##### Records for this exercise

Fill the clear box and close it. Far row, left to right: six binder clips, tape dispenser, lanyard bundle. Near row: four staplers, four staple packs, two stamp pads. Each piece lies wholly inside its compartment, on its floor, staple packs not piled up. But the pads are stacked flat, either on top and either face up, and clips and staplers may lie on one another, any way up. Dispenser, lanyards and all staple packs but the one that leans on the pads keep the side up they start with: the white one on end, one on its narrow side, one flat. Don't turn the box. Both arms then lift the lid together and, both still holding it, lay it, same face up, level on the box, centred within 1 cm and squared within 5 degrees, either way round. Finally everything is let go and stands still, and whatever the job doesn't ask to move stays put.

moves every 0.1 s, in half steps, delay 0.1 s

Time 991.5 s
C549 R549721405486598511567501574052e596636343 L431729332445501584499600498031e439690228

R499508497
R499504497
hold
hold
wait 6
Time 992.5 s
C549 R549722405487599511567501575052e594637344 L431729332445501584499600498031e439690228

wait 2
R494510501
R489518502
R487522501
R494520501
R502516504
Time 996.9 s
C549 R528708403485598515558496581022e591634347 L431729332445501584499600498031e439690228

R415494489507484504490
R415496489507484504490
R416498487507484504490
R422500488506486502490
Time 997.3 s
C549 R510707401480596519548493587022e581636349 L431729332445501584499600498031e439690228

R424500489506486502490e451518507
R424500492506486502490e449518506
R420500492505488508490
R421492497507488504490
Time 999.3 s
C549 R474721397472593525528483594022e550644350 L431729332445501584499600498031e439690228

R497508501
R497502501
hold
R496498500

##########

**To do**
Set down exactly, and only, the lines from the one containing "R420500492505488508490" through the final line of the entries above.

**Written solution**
R420500492505488508490
R421492497507488504490
Time 999.3 s
C549 R474721397472593525528483594022e550644350 L431729332445501584499600498031e439690228

R497508501
R497502501
hold
R496498500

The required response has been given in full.